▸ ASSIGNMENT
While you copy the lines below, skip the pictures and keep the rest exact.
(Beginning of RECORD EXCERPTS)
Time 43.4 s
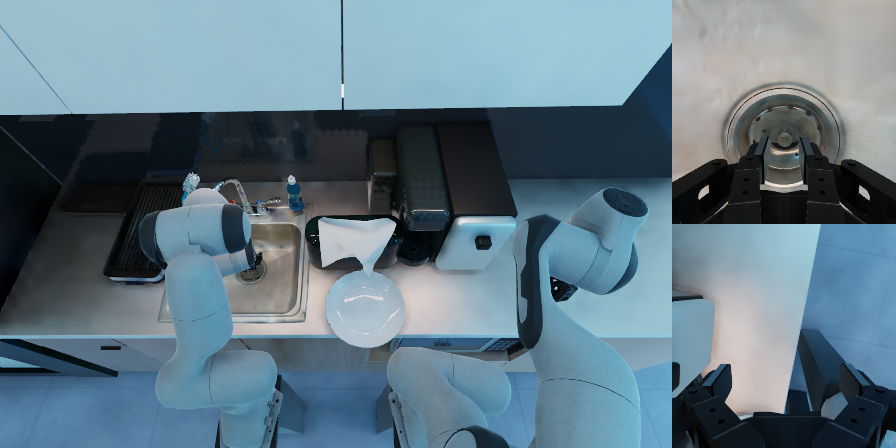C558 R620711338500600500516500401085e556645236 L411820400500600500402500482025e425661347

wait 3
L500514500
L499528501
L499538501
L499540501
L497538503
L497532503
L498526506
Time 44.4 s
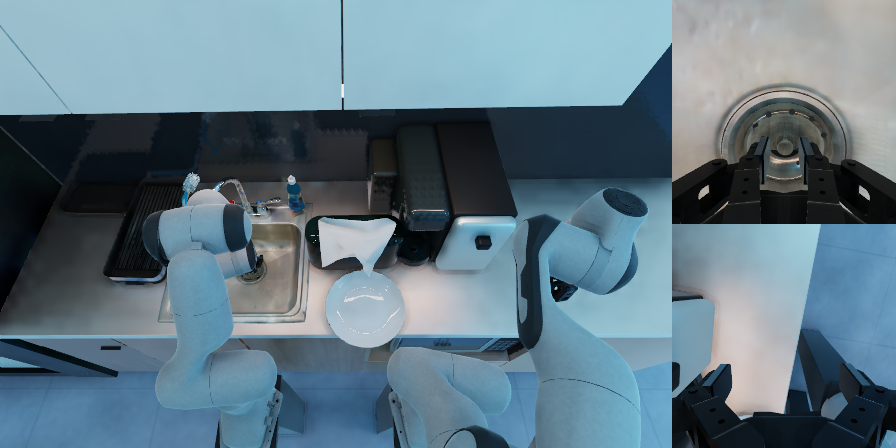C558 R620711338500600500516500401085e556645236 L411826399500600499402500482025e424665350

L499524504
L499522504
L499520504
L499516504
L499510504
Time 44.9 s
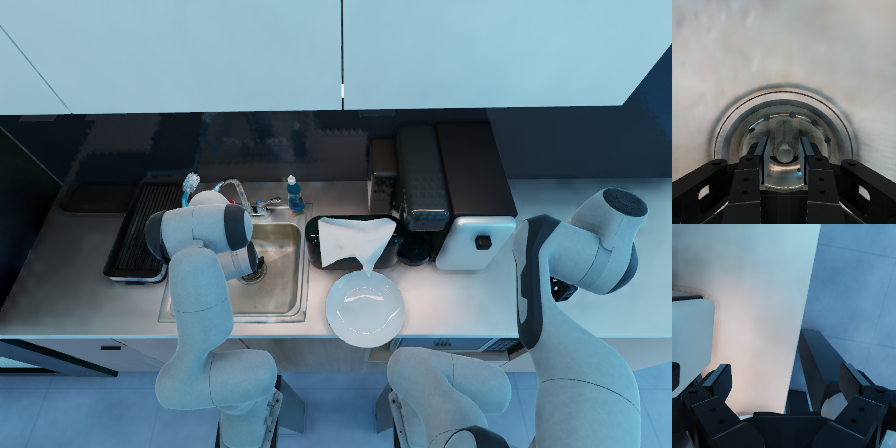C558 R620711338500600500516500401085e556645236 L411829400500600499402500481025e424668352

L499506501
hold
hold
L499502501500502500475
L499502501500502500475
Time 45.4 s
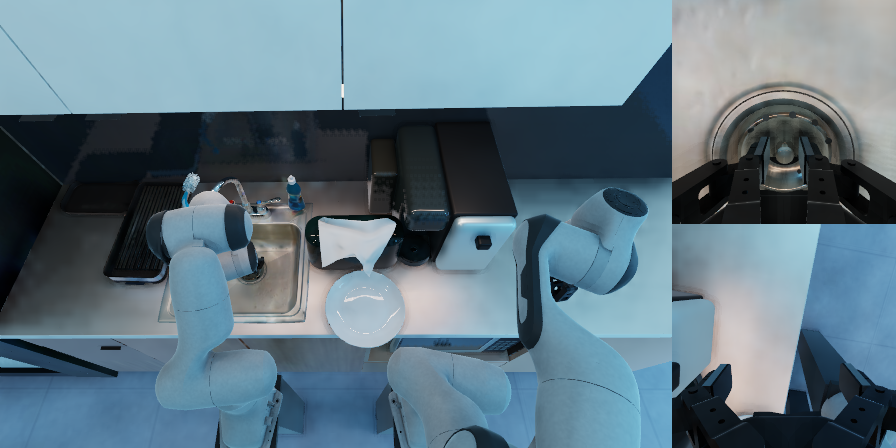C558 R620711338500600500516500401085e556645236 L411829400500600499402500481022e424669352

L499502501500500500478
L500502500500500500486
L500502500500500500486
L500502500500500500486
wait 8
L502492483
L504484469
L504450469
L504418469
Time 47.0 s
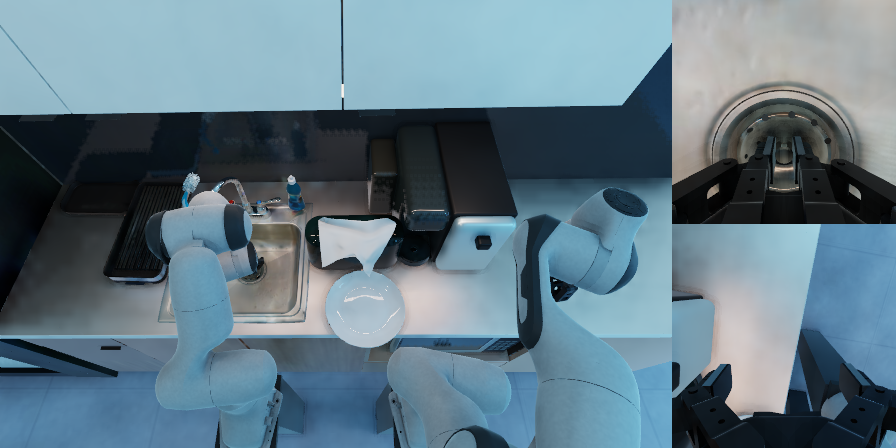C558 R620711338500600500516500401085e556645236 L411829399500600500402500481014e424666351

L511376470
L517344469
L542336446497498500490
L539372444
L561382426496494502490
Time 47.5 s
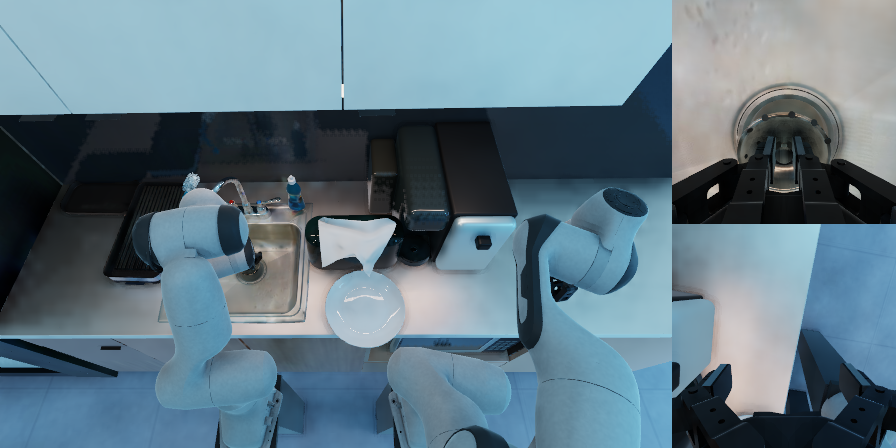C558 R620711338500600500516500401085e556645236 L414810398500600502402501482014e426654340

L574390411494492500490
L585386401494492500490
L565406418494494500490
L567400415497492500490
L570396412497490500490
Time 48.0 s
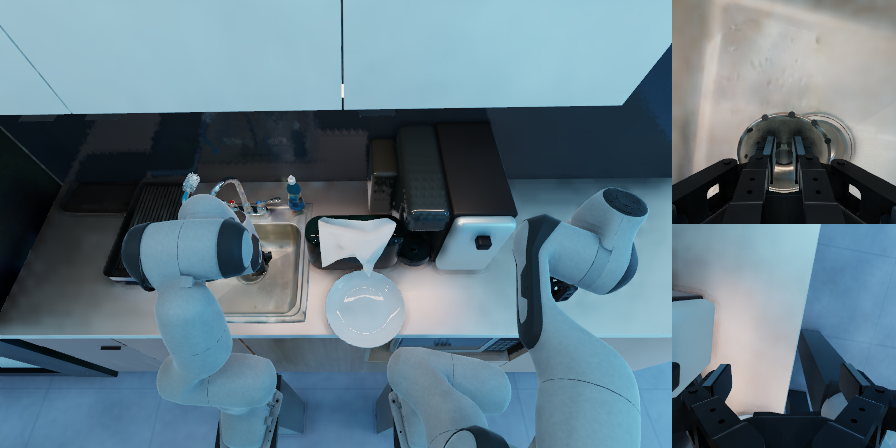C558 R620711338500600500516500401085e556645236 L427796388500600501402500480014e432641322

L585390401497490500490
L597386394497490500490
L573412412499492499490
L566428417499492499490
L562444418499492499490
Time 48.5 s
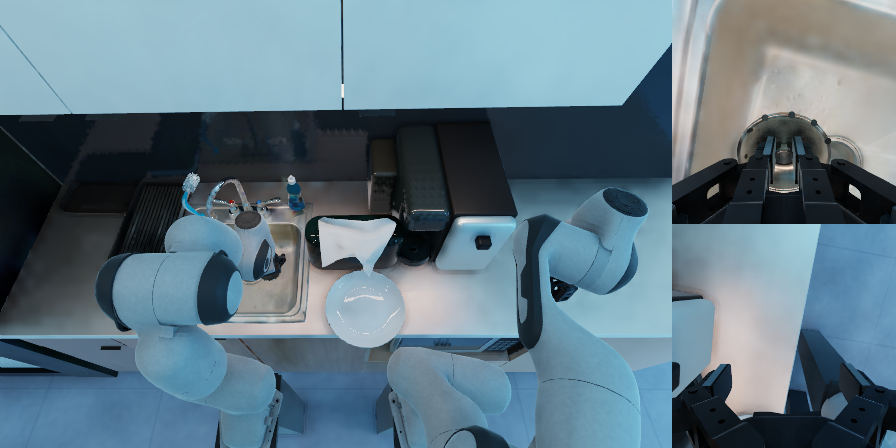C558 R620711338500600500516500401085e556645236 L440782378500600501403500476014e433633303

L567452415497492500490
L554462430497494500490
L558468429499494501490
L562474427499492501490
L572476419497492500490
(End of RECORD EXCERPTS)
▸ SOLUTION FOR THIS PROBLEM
Time 43.4 s
C558 R620711338500600500516500401085e556645236 L411820400500600500402500482025e425661347

wait 3
L500514500
L499528501
L499538501
L499540501
L497538503
L497532503
L498526506
Time 44.4 s
C558 R620711338500600500516500401085e556645236 L411826399500600499402500482025e424665350

L499524504
L499522504
L499520504
L499516504
L499510504
Time 44.9 s
C558 R620711338500600500516500401085e556645236 L411829400500600499402500481025e424668352

L499506501
hold
hold
L499502501500502500475
L499502501500502500475
Time 45.4 s
C558 R620711338500600500516500401085e556645236 L411829400500600499402500481022e424669352

L499502501500500500478
L500502500500500500486
L500502500500500500486
L500502500500500500486
wait 8
L502492483
L504484469
L504450469
L504418469
Time 47.0 s
C558 R620711338500600500516500401085e556645236 L411829399500600500402500481014e424666351

L511376470
L517344469
L542336446497498500490
L539372444
L561382426496494502490
Time 47.5 s
C558 R620711338500600500516500401085e556645236 L414810398500600502402501482014e426654340

L574390411494492500490
L585386401494492500490
L565406418494494500490
L567400415497492500490
L570396412497490500490
Time 48.0 s
C558 R620711338500600500516500401085e556645236 L427796388500600501402500480014e432641322

L585390401497490500490
L597386394497490500490
L573412412499492499490
L566428417499492499490
L562444418499492499490
Time 48.5 s
C558 R620711338500600500516500401085e556645236 L440782378500600501403500476014e433633303

L567452415497492500490
L554462430497494500490
L558468429499494501490
L562474427499492501490
L572476419497492500490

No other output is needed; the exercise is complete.